From Gumbo to Haggis and Creating New Poetic Traditions

San Francisco-born performance poet Raven has fond memories of Thanksgivings and Christmases with his family — well before he married, moved to Dublin, Ireland and started making new memories.

“At any family gathering in the Bay Area there was always ‘the spoken word,’ food and libations. My folks weren’t religious but my grandparents on both sides were Baptist. My grandmother was the church organist. I cannot separate my family gatherings from people testifying; food, drink and words of some kind, be their speeches or songs, are all part of the Black American ceremonial way.

“My grandmother was really eloquent with her words. She didn’t stick to established prayers. When I did hip-hop, I was into free-styling and my grandmother sort of did it that way. She was an eloquent speaker and would ‘rip’ off the top of her head before meals, then lead the singing afterward.

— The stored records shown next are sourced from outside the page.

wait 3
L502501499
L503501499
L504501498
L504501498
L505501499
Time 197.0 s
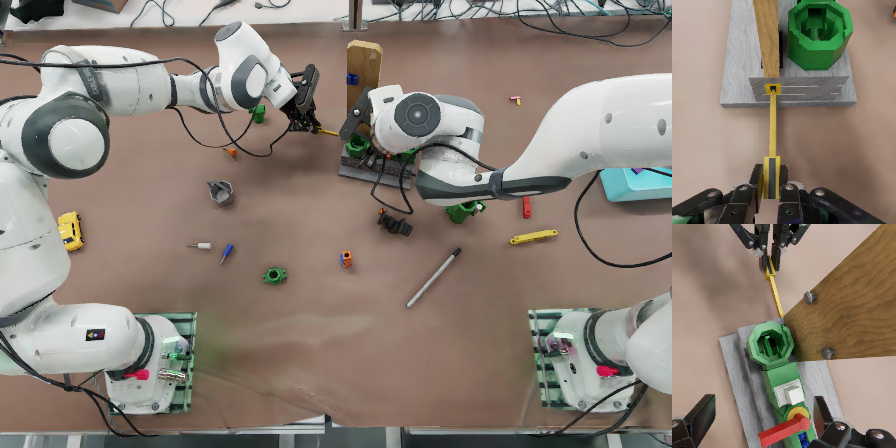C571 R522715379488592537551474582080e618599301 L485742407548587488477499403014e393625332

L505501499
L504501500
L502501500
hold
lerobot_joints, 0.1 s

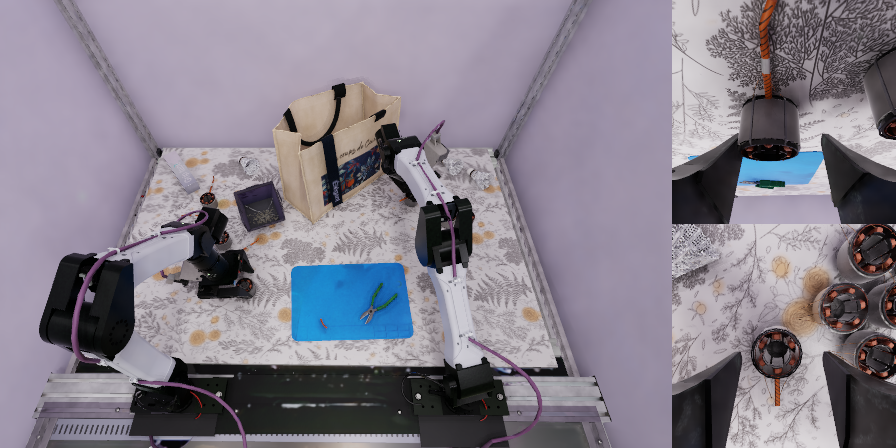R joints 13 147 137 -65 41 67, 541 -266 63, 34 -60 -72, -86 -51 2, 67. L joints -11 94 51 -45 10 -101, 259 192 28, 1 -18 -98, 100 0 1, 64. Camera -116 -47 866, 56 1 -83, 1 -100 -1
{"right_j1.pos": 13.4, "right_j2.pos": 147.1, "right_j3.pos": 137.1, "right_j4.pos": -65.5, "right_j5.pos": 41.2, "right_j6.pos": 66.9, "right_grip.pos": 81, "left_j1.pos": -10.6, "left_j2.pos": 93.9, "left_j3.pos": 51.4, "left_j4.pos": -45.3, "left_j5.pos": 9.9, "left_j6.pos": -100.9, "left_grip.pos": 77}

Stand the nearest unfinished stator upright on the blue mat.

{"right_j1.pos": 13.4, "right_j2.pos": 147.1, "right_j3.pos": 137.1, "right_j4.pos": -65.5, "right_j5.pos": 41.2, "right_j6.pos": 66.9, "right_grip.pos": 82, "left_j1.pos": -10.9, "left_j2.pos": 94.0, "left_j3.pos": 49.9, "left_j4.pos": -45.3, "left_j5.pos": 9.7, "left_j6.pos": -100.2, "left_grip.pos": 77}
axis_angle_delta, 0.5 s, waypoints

“I found something similar when I moved to Ireland. My wife’s family is Scottish and Irish and Catholic. She has a big boisterous extended family, like mine. I’ve felt very comfortable with the way they do things. I wouldn’t say I’ve taken them any of my traditions. They had their own and I’ve embraced theirs.”

“The typical celebratory meal of Raven’s youth and pre-Ireland adulthood was gumbo. “My family’s roots were in South Texas and New Orleans where a lot of gumbo was eaten. Gumbo is a wonderful celebratory food because of all it brings together. My wife is vegetarian — and no, as I told her, vegetarian gumbo would not work!”

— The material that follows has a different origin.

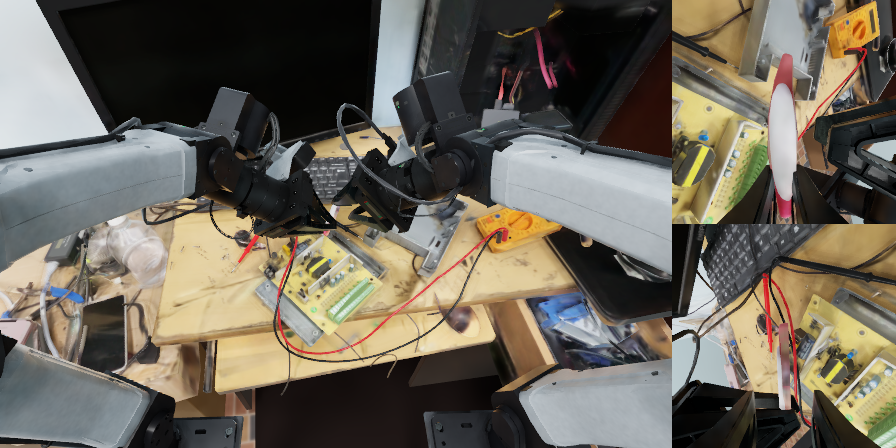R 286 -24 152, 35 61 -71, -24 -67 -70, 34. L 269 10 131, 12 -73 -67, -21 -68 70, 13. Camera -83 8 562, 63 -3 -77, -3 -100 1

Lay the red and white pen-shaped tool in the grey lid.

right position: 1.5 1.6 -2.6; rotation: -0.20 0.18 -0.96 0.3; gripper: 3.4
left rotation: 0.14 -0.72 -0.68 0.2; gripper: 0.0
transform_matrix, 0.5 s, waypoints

“Ultimately with gumbo there are the people around the table sharing it, but even in the making of it, there’s a sharing. A bit of this and a bit of that. You use whatever you can lay your hands on. Shrimp, crab, sausage, the veggies, rice, grains. If someone has something they can bring to throw into it, that’s great. People can contribute. This is part of what makes it special.”

The Poetry of Gumbo

“And you can’t rush gumbo. It takes time and attention. It’s the same simmering process as making a soup — or writing a poem.”

And, he says, “Writing a poem is like creating a recipe and cooking. I probably write about three poems a year that I would consider worthy of presenting to the public.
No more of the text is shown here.